Against the backdrop of hysterical warnings that the George Mason University Board of Visitors might fire President Gregory Washington, GMU’s first Black president, at its meeting today, the Board gave him a raise. It wasn’t exactly a ringing endorsement — only 1.5 percent — but it was a raise. Apparently, that means he still has a job.

Let’s review the tape of what the media were saying about the GMU president, who has been on the defensive as the Department of Justice, the Youngkin administration, and the Board of Visitors pushes back against anti-Semitism and racial preferences at the Northern Virginia university.
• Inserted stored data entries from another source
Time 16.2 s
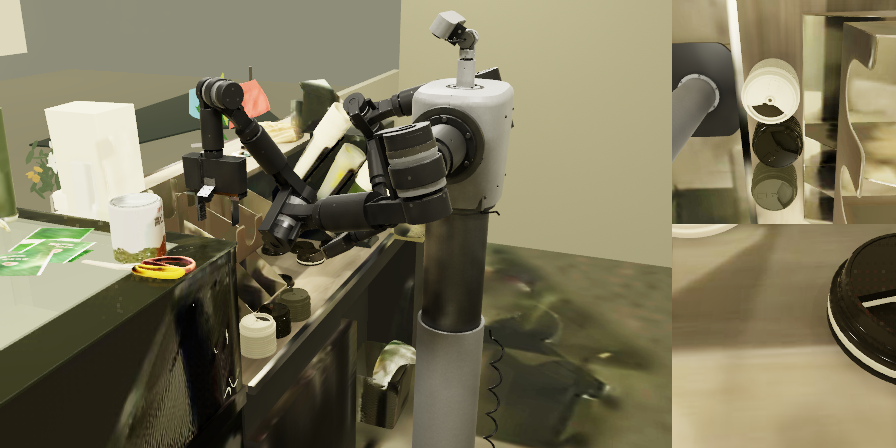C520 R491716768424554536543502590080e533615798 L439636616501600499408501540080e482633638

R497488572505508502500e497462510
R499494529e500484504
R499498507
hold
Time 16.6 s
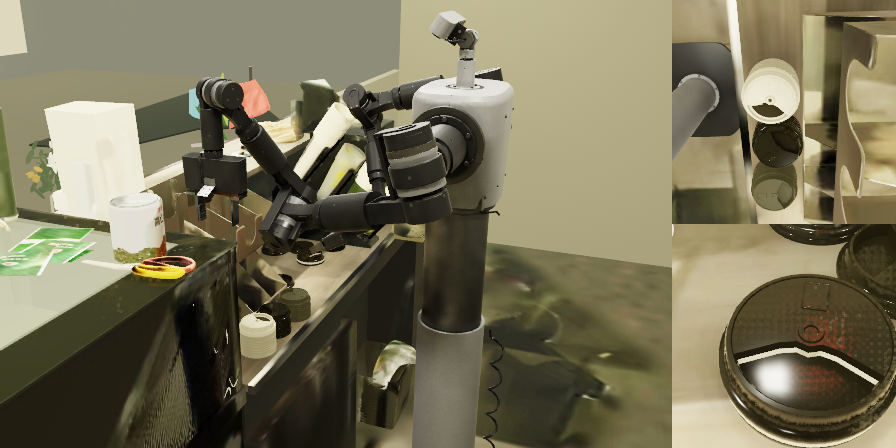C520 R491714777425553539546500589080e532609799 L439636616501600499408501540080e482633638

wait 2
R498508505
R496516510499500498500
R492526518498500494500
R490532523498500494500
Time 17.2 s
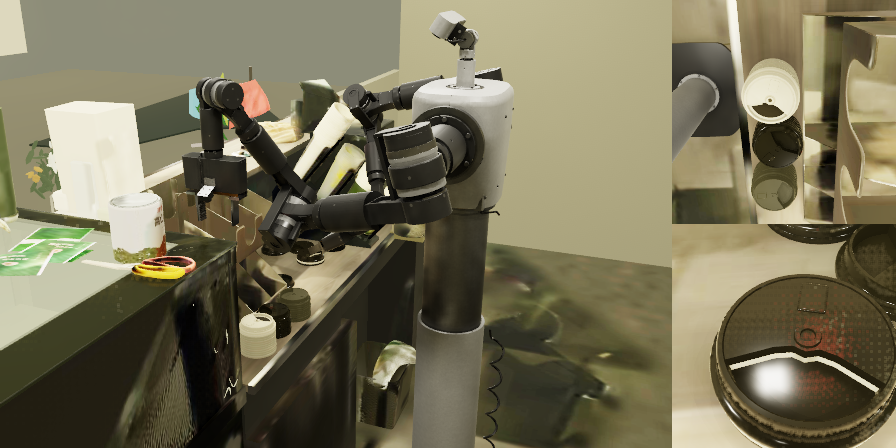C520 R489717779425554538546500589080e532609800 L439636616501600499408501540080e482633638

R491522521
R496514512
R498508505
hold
The New York Times a couple of days ago:
Faculty members said they were concerned that a pileup of investigations would be used to justify toppling him, as happened with Dr. Ryan. [at the University of Virginia].
“We’re worried it’s going to be high noon on Friday,” said Tim Gibson, an associate professor at George Mason and the president of the Virginia state conference of the American Association of University Professors, a faculty rights group.
VPM News yesterday:
A growing number of George Mason University faculty are concerned about the fate of President Gregory Washington, whose annual performance review is set for the upcoming Board of Visitors meeting Friday morning — amid an onslaught of federal investigations.
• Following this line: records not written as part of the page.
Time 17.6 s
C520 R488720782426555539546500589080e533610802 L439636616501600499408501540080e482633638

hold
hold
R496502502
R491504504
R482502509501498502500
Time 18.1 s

And how did things turn out? Here’s how the Journal of Higher Education spins it:
In a Plot Twist, George Mason’s Politically Embattled President Gets a Raise
And Virginia Business:
Embattled GMU president survives board meeting with pay raise – Virginia Business
Survives? Plot twist? You mean the wildly partisan prognostications of Tim Gibson and other leftist professors at GMU, who have zero insight into the thinking of Board members because they’re so busy denouncing them rather than, you know, asking what they think, didn’t pan out?
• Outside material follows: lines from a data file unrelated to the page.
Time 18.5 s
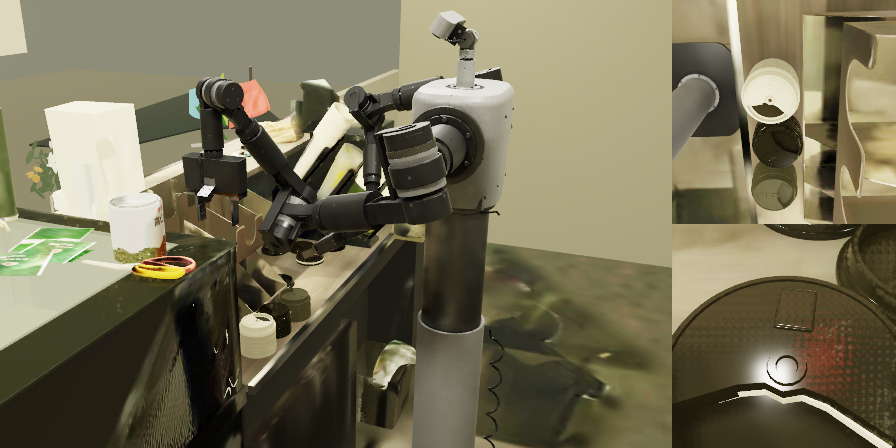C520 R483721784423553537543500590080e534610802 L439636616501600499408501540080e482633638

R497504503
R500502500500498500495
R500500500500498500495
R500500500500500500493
If you take it as an operating supposition that GMU’s board members are tools of the Department of Justice and the Youngkin administration — as state Senate Democrats who just cancelled four of Youngkin’s appointments to the GMU board apparently do — the predictions might have seemed plausible. Washington’s defenders managed to gin up enough angst that a band of Washington’s defenders felt moved to protest outside the Board meeting today.
There’s always someone out there who will tell the media what it wants to hear. The lesson: Take everything news outlets say with a grain of salt. No, with a shaker of salt. No, with that the entire mine in Saltville.